Cuando, meses más tarde, frente a nosotros, asombrados espectadores pegados al televisor, desfilaron las imágenes delirantes de ataúdes enterrados en fosas comunes en la misma Nueva York, porque nadie había solicitado esos cadáveres, pensé en las personas que había visto acostadas con sus mantas raídas en las calles de esa metrópolis. El ejemplo podría multiplicarse en todas las latitudes del planeta.

Hemos construido la sociedad de la indignidad, una sociedad que genera excedentes y entierra en fosas comunes; que aísla y abandona a los ancianos en estructuras precarias desde el punto de vista de la salud para que, cuando ocurre una epidemia como la que estamos sufriendo, son los primeros en morir. Es la sociedad del aborto y de la eutanasia sin costo alguno.

Afortunadamente, poco a poco, la crisis allí trae de nuevo a la conciencia de que todos somos “imperfectos”, incluso en cuanto a la resistencia al ataque de un virus. Esta ya es una conquista. Pero eso no es suficiente.

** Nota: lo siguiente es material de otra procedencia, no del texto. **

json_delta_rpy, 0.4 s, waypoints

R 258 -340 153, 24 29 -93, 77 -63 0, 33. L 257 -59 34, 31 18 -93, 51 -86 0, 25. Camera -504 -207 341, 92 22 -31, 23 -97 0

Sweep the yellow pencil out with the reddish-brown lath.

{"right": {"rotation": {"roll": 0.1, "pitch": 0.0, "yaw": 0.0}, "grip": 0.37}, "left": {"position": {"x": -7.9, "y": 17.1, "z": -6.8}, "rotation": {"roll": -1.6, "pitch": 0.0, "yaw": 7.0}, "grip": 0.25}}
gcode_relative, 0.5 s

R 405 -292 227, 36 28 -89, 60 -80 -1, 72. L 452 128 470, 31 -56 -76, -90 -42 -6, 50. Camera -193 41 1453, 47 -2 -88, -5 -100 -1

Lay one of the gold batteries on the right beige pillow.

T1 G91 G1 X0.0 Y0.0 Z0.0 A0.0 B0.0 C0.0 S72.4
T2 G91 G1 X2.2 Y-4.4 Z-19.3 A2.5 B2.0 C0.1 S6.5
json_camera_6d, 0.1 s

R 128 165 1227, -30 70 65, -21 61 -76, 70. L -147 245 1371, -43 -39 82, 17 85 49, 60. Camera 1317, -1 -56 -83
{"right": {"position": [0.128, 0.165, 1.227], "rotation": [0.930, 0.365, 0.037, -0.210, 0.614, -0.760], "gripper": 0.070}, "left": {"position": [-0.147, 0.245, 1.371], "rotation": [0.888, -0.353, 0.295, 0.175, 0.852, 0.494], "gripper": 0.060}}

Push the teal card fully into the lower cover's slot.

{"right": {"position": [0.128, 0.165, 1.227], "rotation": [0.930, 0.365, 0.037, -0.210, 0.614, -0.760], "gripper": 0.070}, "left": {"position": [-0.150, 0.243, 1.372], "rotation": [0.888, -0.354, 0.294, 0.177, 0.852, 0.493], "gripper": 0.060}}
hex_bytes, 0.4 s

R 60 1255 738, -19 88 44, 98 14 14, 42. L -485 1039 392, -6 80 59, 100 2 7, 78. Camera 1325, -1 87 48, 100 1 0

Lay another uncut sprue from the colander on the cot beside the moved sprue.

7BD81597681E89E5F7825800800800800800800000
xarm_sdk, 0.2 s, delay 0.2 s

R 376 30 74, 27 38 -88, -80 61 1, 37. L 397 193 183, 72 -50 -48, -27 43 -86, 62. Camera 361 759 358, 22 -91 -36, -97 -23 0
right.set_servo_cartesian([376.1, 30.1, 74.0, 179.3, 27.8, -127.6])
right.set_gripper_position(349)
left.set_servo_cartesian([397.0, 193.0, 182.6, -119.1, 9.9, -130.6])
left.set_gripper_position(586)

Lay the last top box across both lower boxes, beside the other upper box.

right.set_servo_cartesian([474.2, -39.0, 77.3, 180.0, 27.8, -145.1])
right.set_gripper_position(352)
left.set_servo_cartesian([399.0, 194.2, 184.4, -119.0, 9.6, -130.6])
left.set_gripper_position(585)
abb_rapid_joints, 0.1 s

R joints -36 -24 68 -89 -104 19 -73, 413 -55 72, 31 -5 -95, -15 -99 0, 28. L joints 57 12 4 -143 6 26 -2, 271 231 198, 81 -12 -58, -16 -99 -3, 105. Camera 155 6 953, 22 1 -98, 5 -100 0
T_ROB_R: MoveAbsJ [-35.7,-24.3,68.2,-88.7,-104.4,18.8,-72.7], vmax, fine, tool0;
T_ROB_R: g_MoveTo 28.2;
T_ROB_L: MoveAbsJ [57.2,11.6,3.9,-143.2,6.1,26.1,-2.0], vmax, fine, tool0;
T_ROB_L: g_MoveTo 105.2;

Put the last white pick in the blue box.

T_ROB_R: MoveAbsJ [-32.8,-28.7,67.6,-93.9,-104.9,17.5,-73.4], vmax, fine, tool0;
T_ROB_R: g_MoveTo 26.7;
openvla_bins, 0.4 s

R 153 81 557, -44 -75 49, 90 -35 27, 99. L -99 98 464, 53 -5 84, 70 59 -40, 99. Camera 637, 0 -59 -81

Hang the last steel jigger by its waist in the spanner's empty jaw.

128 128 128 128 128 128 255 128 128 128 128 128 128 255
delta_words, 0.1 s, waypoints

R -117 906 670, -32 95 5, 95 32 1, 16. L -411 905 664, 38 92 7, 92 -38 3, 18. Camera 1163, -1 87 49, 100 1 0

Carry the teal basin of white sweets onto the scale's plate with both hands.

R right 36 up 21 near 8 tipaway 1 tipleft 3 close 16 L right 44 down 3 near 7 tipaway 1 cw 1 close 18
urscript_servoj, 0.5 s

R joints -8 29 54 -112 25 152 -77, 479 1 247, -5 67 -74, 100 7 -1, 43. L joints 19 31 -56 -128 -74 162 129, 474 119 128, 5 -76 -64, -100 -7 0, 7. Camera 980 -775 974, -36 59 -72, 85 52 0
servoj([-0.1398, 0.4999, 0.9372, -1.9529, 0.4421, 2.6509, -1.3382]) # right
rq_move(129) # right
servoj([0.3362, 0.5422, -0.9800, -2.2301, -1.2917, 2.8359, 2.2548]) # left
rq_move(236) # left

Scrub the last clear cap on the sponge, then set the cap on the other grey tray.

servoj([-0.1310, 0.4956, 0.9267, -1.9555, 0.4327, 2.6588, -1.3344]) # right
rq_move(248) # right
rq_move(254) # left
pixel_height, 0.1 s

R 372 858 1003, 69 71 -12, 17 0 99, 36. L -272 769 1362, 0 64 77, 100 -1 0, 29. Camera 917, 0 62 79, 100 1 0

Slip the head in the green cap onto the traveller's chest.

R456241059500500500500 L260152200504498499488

Deberíamos empezar a transformar las estructuras sociales para ponerlas al servicio de la gran tarea que es la dignidad humana.

Deberíamos cambiar los parámetros del desarrollo y, sobre todo, la mentalidad. Necesitamos reglas éticas y jurídicas incontrovertibles. Es necesario profundizar en los campos del conocimiento. Se necesita un pacto educativo global y una gran alianza cultural y religiosa. Cada uno de nosotros tendría que cambiar su forma de ver a los demás. Si tuviéramos un mínimo de conciencia, cada vez que encontráramos a uno de los que “estorban”, recibiríamos la bofetada de la dignitas humana y haríamos algo, incluso si es pequeño. Porque, paradójicamente, estamos descubriendo que el contacto con la fragilidad es el camino más directo para realzar la dignidad del ser humano.